Although it is mostly scripted, Skins aims to mirror the reality of life for today’s teens. The cast includes teens, most of who had never acted before, engaging in sexually provocative and obscene acts, doing drugs, and creating further drama. Because most of the actors are minors, under the age of legal consent, scenes that depict them engaging in illegal acts may themselves be illegal.

MTV has defended itself against these charges by claiming that Skins depicts reality for teenagers. Yet ironically for a show targeted toward teenagers, it has earned a rating of TV-MA, which means it is not suitable for viewers under the age of 17 years. Despite the rating, the first episode of Skins attracted 1.2 million viewers under 18 years—which should come as no surprise, in that teenagers often want to do just what they are prohibited from doing, especially if that something has been published by MTV.

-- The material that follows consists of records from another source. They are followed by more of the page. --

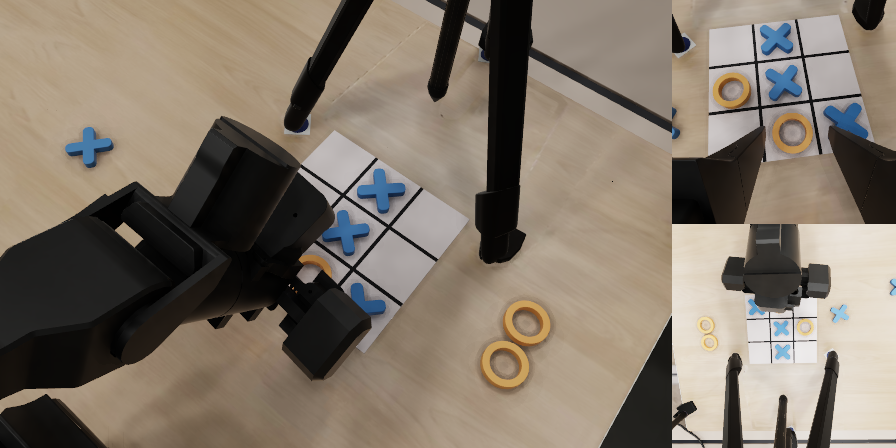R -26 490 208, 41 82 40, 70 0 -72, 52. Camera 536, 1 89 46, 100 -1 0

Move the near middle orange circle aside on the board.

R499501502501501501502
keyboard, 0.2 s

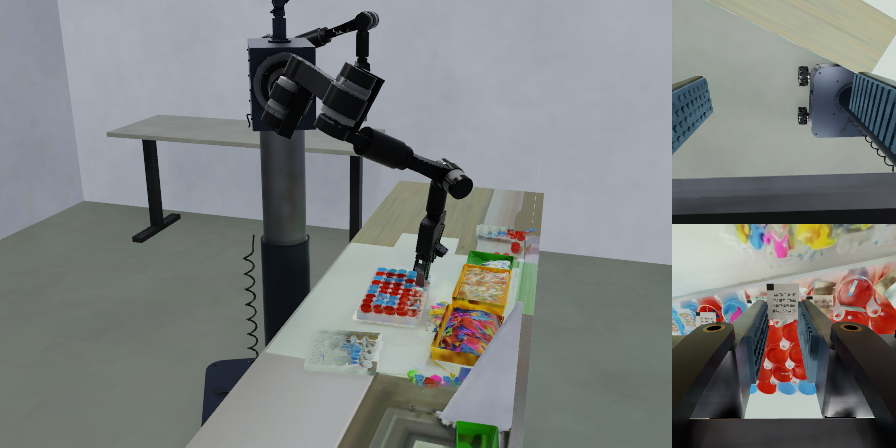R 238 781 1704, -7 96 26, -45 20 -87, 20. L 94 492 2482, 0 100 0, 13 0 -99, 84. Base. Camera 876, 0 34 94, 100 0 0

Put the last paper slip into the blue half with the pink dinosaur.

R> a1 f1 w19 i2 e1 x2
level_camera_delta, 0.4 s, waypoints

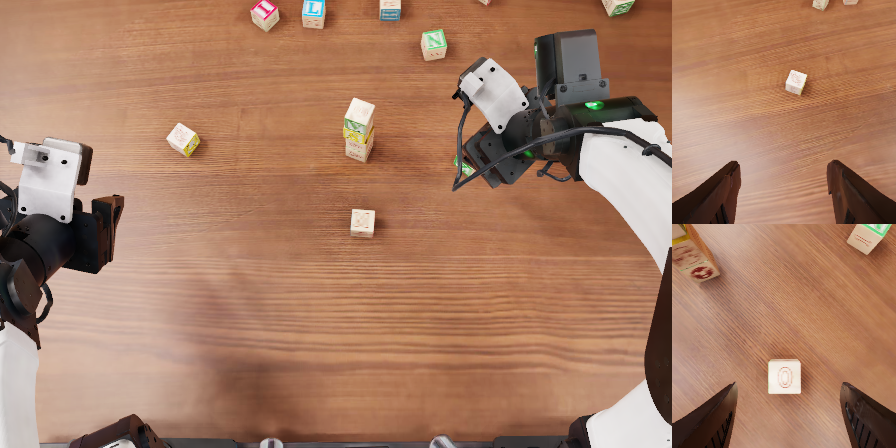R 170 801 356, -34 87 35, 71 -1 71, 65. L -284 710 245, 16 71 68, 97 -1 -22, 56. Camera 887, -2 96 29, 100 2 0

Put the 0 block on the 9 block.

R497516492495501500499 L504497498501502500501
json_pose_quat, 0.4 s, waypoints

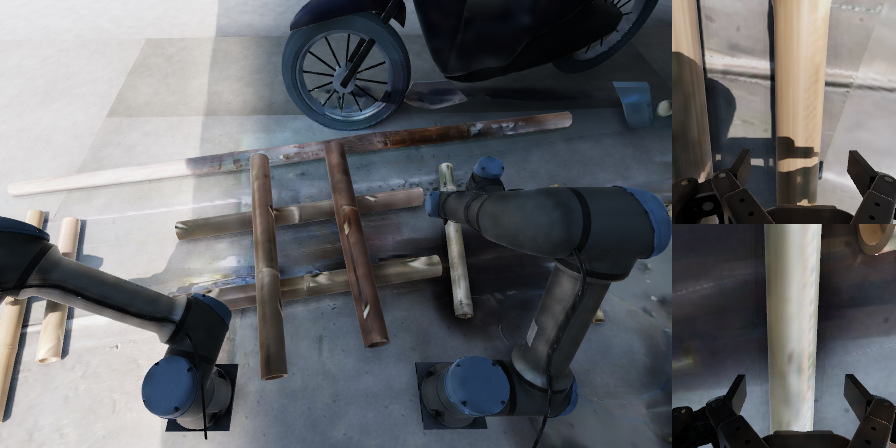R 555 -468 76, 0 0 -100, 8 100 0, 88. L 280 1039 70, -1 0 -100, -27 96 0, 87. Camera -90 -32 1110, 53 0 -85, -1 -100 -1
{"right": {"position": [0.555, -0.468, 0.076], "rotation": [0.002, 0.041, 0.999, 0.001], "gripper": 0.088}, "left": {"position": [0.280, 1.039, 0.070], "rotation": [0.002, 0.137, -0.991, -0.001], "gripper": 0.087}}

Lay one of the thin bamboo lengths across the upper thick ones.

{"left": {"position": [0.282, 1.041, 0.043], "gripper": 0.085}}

MTV also notes that it toned down depictions of drug and alcohol use, violence, and sex compared with the original version of the show that aired in the United Kingdom. On both these points, MTV may be factually correct. But by publicizing this form of reality, it is also shifting what viewers regard as standard, rather than obscenity.

Discussion Question: Is MTV behaving in an ethically responsible manner in broadcasting Skins?

Brian Stelter, “A Racy Show With Teenagers Steps Back from a Boundary,” The New York Times, January 19, 2011.